Кендыкова сестренка Чолгора (Зайчиха) затеяла игру с морожеными зайцами. Может быть, она чувствовала к ним влечение из-за своего собственного имени. Вместе с нею играли две другие девчонки, подруги, пришедшие из соседних домов. Сегодня в поселке был день худого промысла, и взрослые охотники принесли меньше добычи, чем молоденький Кендык. Однако Чобтагир и Шоромох не делили еду по сородичам, как водилось по правилу раньше, а ели одиноко в своей угрюмой жадности то, что послал им охотничий бог — покровитель молодого охотника. Только маленькие дети разрушали стену отчуждения и ходили выпрашивать кусок туда, где он был побольше и пожирнее. Оттого и пришли в чобтагирскую избу к «маленькой зайчихе» две другие девочки. Они отобрали самого крупного зайца, разделились на две партии и стали играть в «ворона». Две девочки легли на зайца грудью и обхватили его руками. Они были мыши, нашедшие заячью тушу в лесу под кустами, и прятали свою драгоценную добычу. Чолгора — хозяйка — разыгрывала Ворона. «Дочки, дочки, что вы делаете?» — спрашивал Ворон. «На солнце греемся, на песке сушимся». — «А что вы нашли на песке? Зайчика, должно быть?» — Нет, нет, это не зайчик, а кустик». — «А зачем у него глазки?» — «Это кустик глазастый». — «А зачем у него усики?» — «Ах, это кустик усатый». — «А зачем у него лапки?» — «Это кустик лапчатый». — «Ах вы, певуньи, вертуньи, вот я вас, вот я вас!»

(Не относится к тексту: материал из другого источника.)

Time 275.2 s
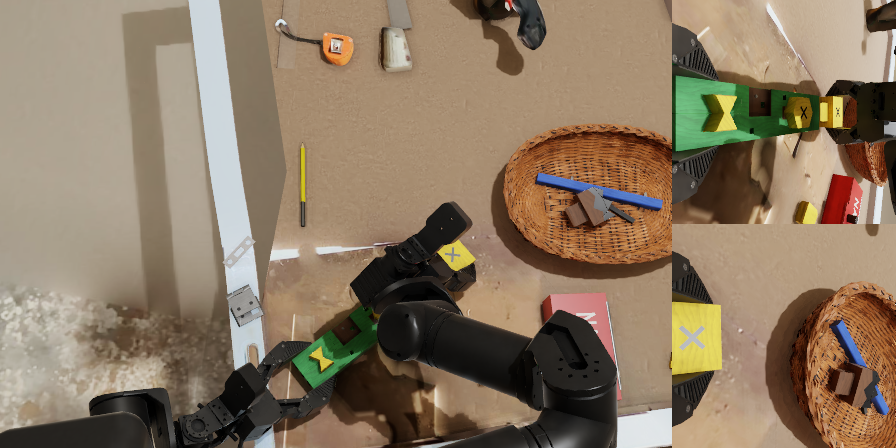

Ворон мышей разбросал и зайчика унес, но старая Курынь вырвала зайца у Ворона и самого Ворона ударила звонко по лбу черной деревянной поварешкой.
— С зайчиками не шутите, — сказала Моталья, другая сестренка Кендыка. — Зайцы не сами собой пришли, они родились из оленей на бегу, в состязании. Бежали, бежали, бока и рога потеряли. Уши стали больше, лапки стали мягче, рост уменьшился, стали меньше лисиц, тогда стали кормиться тальничными ветками.
Это было предание вымирающего племени. Его прародители, зайцы, были когда-то оленями, а племя потом потеряло оленей, убавилось ростом и стало вместо мяса питаться тальничными ветками, не лучше и самих зайцев.
Горячее мясо стояло в корыте на низком столе. Девчонки хватали куски, позабывши о зайчике. Но старый Чобтагир ел мало.
— Пить хочу, — сказал он отрывисто.
Старуха наливала из черного чайника горячий брусничник, то есть, в сущности, просто крутой кипяток, в котором заварены брусничные листья. Но сколько ни клади брусничного листа, навар выходит какой-то сомнительный, прозрачный и зеленый. А от кирпичного чая, какой пили недавно одуны, навар получался черный и густой, как пиво.
Чобтагир равнодушно выпил чашку, поставил ее на стол и с тяжелым вздохом достал свою длинную черную трубку. Курить было нечего. Кисеты давно искрошили и выкурили. Старые трубки истерли в порошок. Все давным-давно перешло в дым. Он неохотно взял ивовую ветку, очистил от коры, наскреб древесины, набил ее в трубку и поджег угольком. Потом затянулся быстро и жадно, пять, десять раз подряд, как это делают курильщики на Севере. Дым был удушливый, едкий. Чобтагир поперхнулся и закашлялся, потом с отвращением бросил в сторону трубку. Ничто его не тешило. В неприступном молчании ушел он в свой кожаный полог, растянулся на шкурах и принял вид спящего. Другие расправились с едой, старуха загребла огонь, чтобы он сохранился до завтра, и все стали укладываться прямо на полу, расстилая поношенные шкуры. Усталый охотник давно утопал в меховом балахоне Нерги, пушистой и снежной полночи, которая приносит такой пушистый сон и людям, и вещам. Кого Нерга захочет усыпить, — закинет полою плаща, и тогда он спит спокойно и мягко, как ребенок.